When Output Stops Being a Signal

It used to be easier to tell who the strongest engineers were on a team, often just based on output. They were the ones shipping the most, moving the fastest, and getting the most done.

AI is making that harder to do. It made it easier for everyone to produce output, even non-engineers, which means output got a lot noisier as a signal.

To be clear, I don’t think output is or has ever been our best signal. I’ve never loved using Jira metrics as a proxy for performance. I’ve always cared more about whether we shipped what we intended, when we intended to.

But AI makes it harder to ignore.

On one of my teams, an engineer systematically cleared a backlog of low-level tech debt in a single sprint. That was real, valuable work. But when I looked at the metrics alongside an engineer who spent the same sprint on one high-impact change, the numbers showed a major disparity even though the impact to the team was huge in both cases.
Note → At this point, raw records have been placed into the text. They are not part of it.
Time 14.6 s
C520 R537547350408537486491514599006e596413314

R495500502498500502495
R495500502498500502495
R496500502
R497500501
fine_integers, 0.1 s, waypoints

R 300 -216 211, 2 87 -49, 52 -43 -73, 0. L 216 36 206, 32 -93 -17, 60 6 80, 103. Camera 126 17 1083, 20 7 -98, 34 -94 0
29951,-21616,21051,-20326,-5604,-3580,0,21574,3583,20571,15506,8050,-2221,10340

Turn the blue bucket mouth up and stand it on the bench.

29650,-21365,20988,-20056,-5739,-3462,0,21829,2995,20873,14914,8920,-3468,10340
Output has never been a great signal. AI just made that harder to pretend otherwise.

Some of the most impactful engineers I work with don’t have the highest Jira velocity. They spend time building internal tools, reviewing others’ work, and keeping the team aligned to the technical direction. Their impact shows up in everyone else’s output, not just their own. If I only looked at tickets closed, I’d have undervalued them, which means I’d be optimizing for the wrong things.

It has also become increasingly possible to have two engineers shipping similar amounts of work and operating at completely different levels. One who uses AI to move faster but validates decisions and simplifies the design. The work holds up. The other who uses AI to generate most of the implementation. It passes tests, gets approved, and ships. A few weeks later, it’s the source of follow-up work, edge cases, and confusion. On paper, they look equally productive.

I think a lot of people are focused on “AI slop” and the obviously bad work being passed off as good. I’d argue that while that is a real concern, the bigger risk isn’t even the obviously bad code. It’s the work that looks reasonable - solid PRs, passing tests, sensible structure - but work that’s built on shallow understanding.

It’s easier to skip the deep digging that used to build real intuition, and that gap shows up later in edge cases and design decisions. You can get to something that works without fully internalizing why it works.

I’ve even felt this myself. Early in my own AI usage, I once relayed an inflated estimate to product leadership based on that kind of exploration, only to realize later that most of it wasn’t relevant. It felt so convincing in the moment. 

We’re all learning how to use AI. Mistakes are bound to happen. I use these tools too, but as a manager, I’m often in situations where I have to rely not only on my own ability to use them but on my direct reports’. I’m one degree removed, which puts a lot of trust in a skill we’re all still figuring out.

For a long time, output was an easy “out”. A rough proxy for capability. It was never perfect, but you could argue it sort of worked.

It works even less reliably now.

We need to avoid hyper-focusing on output and spend more time evaluating the things that are harder to measure: how engineers make decisions, whether they can explain why something is the right approach, whether they improve the system around them, not just their own output.

None of this is about AI being good or bad.

It’s about what it changed. Output is easier to produce, which means it’s less useful as a signal.

The difference between engineers hasn’t gone away. It’s just harder to see at first and more expensive to ignore later.

That means more direct conversation about decisions, more investment in code review as a teaching tool, and more weight given to the engineers whose impact multiplies others rather than just their own.

When output stops being a signal, judgment is what we need to pay closer attention to.